PKA plays a regulatory role in virtually every mammalian cell, and its expression is conserved in early eukaryotes such as fungi and eukaryotic pathogens such as Plasmodia (39). PKA regulates a plethora of biological processes. It serves as a critical on/off switch for a number of key metabolic enzymes and is a regulator of gene transcription (40, 41). For certain proteins (e.g., NF-κB), the function of PKA-mediated phosphorylation may be more akin to a rheostat (10, 42). Along with other AGC kinases, PKA is also regulated by phosphorylation events. For certain AGC PKs such as ribosomal protein S6 kinase, four or more heterologous kinases are involved in the activation process (43). We show here, however, that the C-subunit of PKA is unique among the AGC kinases in several ways. Importantly, we find that the synthesis of the active C-subunit is regulated by only two key phosphorylation events and that assembly of the active C-subunit begins cotranslationally with the initial cis-phosphorylation of Ser³³⁸ in the C-tail taking place on the ribosome. By contrast, trans-phosphorylation of the activation loop Thr¹⁹⁷ is posttranslational, occurring after the protein leaves the ribosome. After the fully phosphorylated C-subunit is assembled, the phosphates resist removal by phosphatases. The C-subunit is then packaged with one of four functionally nonredundant R-subunits and usually anchored to a macromolecular scaffold. In this way, its activity is controlled exclusively by cAMP (probably bursts of localized cAMP) and not by turnover of the activation loop phosphate, which is the case for most other kinases. In the holoenzyme state, the C-subunit is resistant to oxidative stress, but on activation of the holoenzyme, the C-subunit is sensitive to oxidation of Cys¹⁹⁹ and subsequently, its resistance to phosphatases (Fig. 7).
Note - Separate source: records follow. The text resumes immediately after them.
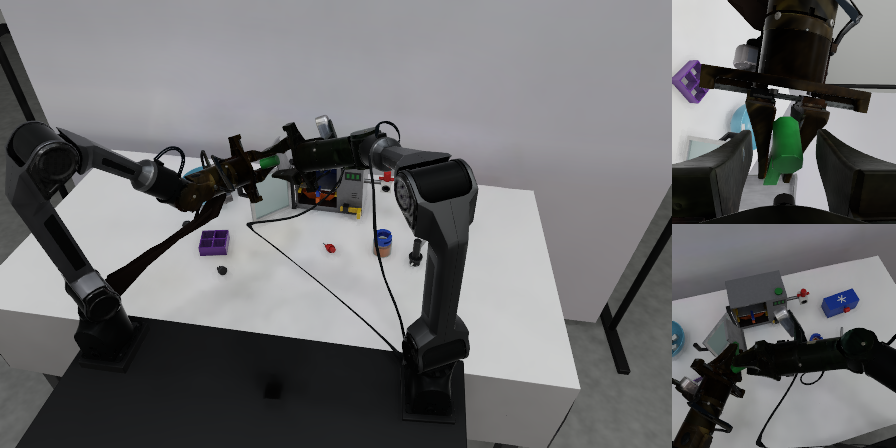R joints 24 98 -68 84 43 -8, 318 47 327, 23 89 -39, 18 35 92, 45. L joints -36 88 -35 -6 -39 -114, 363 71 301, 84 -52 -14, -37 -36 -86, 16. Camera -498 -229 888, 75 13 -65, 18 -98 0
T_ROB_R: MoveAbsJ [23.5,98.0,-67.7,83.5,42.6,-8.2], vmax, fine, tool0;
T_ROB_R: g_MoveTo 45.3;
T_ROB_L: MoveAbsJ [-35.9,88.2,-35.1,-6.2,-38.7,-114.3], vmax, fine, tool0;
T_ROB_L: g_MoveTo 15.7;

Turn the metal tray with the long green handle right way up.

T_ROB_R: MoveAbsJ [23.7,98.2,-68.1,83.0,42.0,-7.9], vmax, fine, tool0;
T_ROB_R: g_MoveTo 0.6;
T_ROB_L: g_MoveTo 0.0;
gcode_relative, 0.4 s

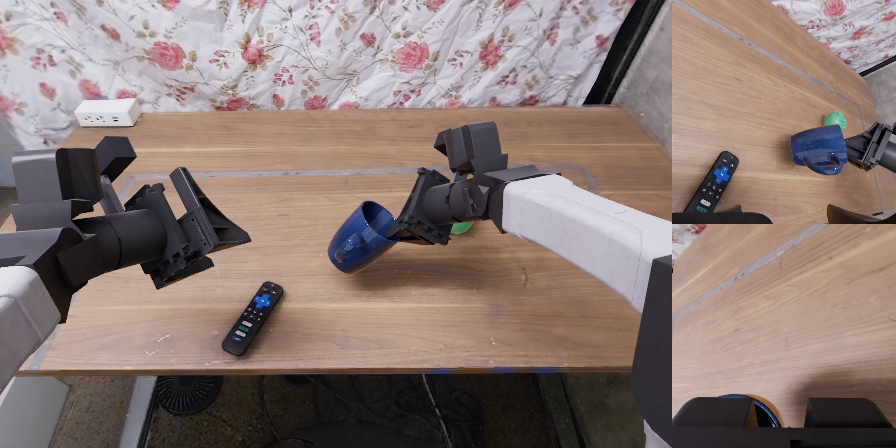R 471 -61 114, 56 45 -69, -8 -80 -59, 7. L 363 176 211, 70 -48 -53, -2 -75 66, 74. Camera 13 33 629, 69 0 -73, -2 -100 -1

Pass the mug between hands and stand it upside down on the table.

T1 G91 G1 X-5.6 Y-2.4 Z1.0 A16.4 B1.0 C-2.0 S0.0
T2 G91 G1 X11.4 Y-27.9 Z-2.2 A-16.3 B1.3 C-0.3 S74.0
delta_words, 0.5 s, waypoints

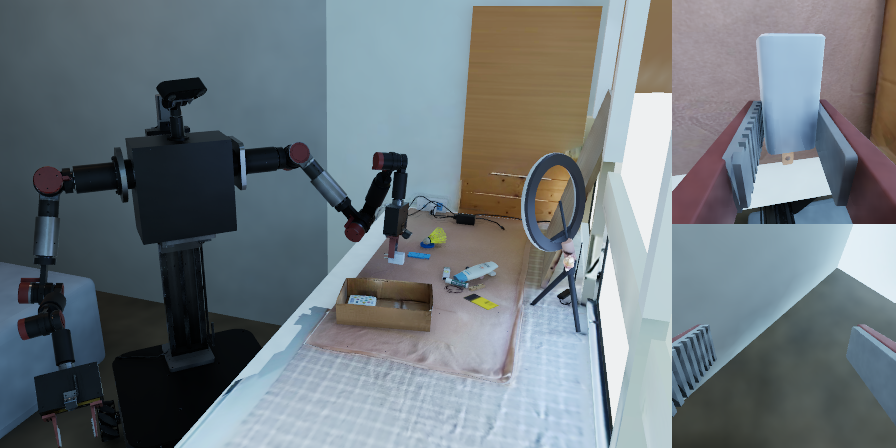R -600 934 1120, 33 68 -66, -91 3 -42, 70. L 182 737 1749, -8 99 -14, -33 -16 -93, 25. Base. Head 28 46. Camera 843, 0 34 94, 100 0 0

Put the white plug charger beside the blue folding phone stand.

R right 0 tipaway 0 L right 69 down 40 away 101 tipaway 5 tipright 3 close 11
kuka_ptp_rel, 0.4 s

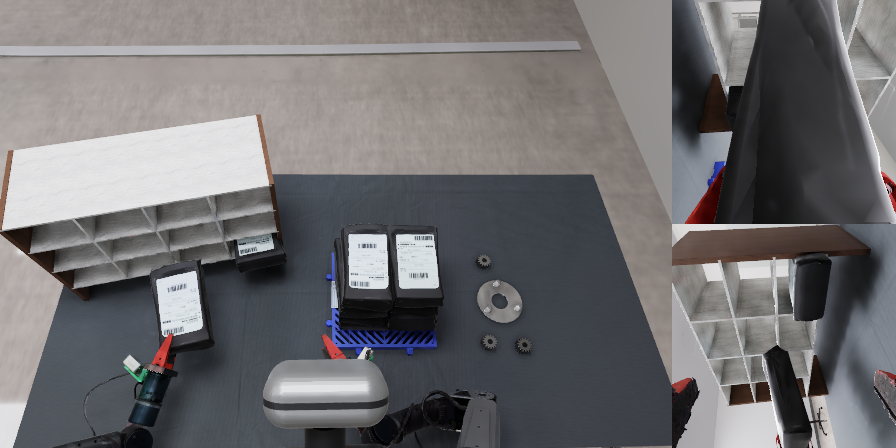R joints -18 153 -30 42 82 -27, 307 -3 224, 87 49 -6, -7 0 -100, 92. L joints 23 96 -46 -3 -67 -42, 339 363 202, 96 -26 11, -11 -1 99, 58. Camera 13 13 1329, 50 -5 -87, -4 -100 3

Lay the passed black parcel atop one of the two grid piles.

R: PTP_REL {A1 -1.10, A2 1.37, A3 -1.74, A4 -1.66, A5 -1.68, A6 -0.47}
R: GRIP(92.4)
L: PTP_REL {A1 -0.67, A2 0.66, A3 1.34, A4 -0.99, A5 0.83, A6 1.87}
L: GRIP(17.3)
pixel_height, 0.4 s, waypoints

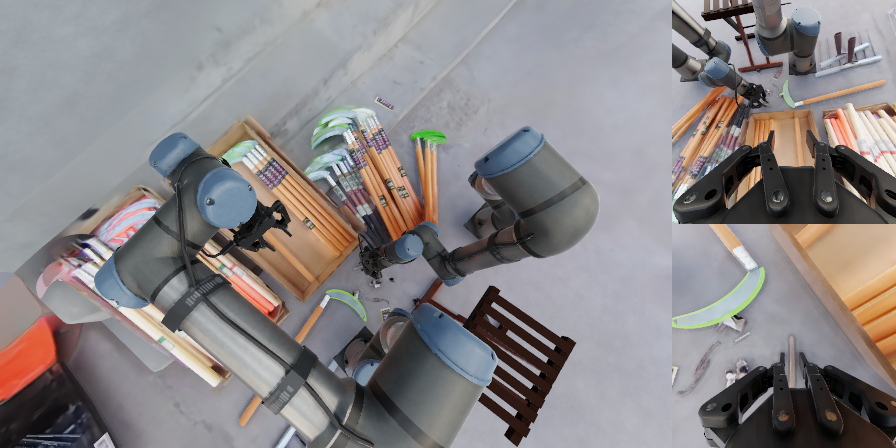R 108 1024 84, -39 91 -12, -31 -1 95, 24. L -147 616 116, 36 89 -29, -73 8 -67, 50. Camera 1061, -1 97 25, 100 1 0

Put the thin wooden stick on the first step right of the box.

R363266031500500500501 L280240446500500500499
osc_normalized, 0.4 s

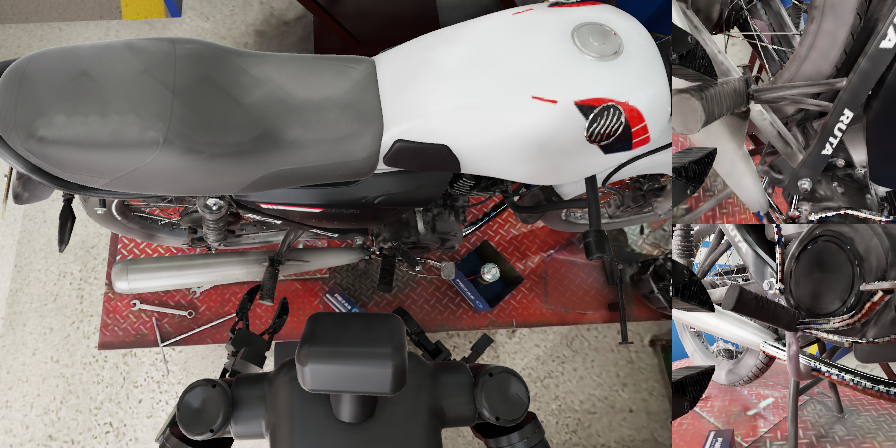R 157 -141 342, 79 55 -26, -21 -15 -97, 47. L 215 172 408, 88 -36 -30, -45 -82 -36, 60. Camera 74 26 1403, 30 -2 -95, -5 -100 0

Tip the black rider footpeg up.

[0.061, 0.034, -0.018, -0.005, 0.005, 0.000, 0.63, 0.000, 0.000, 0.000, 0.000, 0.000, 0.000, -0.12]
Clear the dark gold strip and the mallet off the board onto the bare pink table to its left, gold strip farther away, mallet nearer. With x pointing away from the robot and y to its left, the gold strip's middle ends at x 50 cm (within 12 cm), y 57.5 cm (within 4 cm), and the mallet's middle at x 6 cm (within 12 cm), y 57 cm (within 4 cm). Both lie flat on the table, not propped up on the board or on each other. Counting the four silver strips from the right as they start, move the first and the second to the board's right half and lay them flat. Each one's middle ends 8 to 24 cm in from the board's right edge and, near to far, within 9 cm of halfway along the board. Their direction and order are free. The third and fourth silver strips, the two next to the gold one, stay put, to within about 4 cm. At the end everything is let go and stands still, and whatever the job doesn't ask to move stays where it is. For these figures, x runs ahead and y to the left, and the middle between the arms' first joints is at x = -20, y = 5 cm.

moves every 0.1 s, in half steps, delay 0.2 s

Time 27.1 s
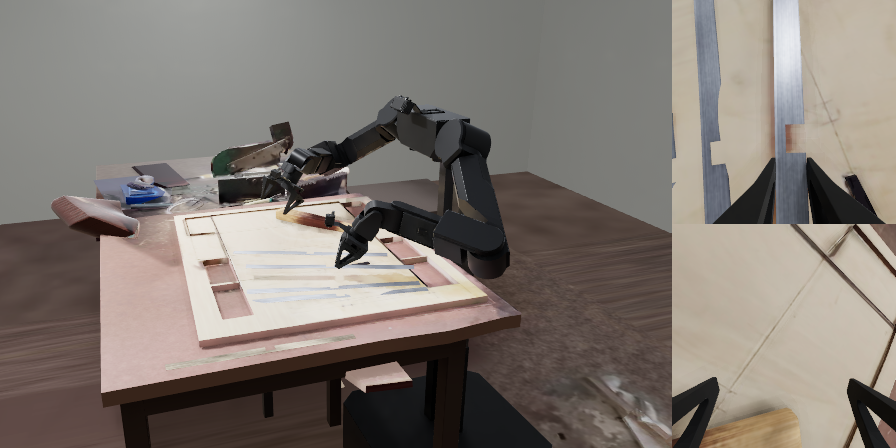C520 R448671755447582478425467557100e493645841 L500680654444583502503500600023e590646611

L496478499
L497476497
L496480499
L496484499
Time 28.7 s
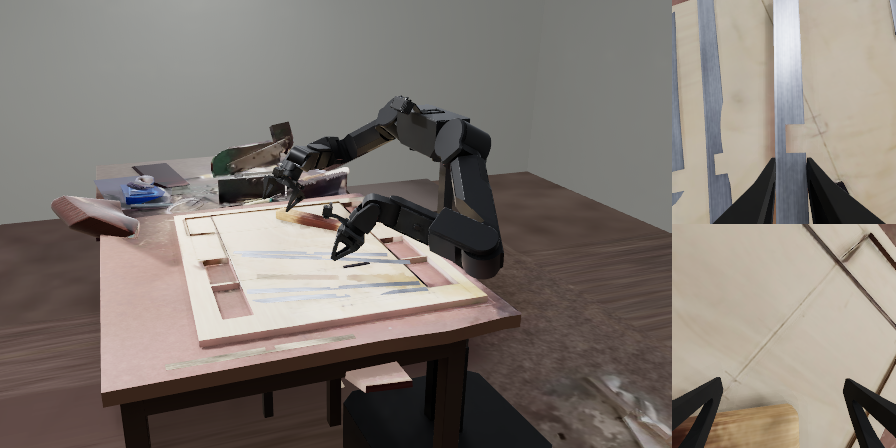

Fig. 7. — Maturation and activation of the C-subunit of PKA. (A) The C-subunit of PKA is assembled by two distinct phosphorylation events: an initial intramolecular, cotranslational autophosphorylation of Ser³³⁸ in the C-terminal tail followed by an intermolecular, posttranslational phosphorylation of Thr¹⁹⁷ in the activation loop. The C-subunit then assembles into a tetrameric holoenzyme with two R-subunits and is kept in an inactive conformation. The C-subunit with only Ser³³⁸ phosphorylated is susceptible to PPs, but C-subunit that is part of holoenzyme is not sensitive to either PP or ROS. (B) On cAMP stimulation, R- and C-subunits of PKA dissociate, and the C-subunit carries out phosphorylation of target proteins. The free C-subunit is then susceptible to PP only in the presence of ROS and high cAMP concentrations.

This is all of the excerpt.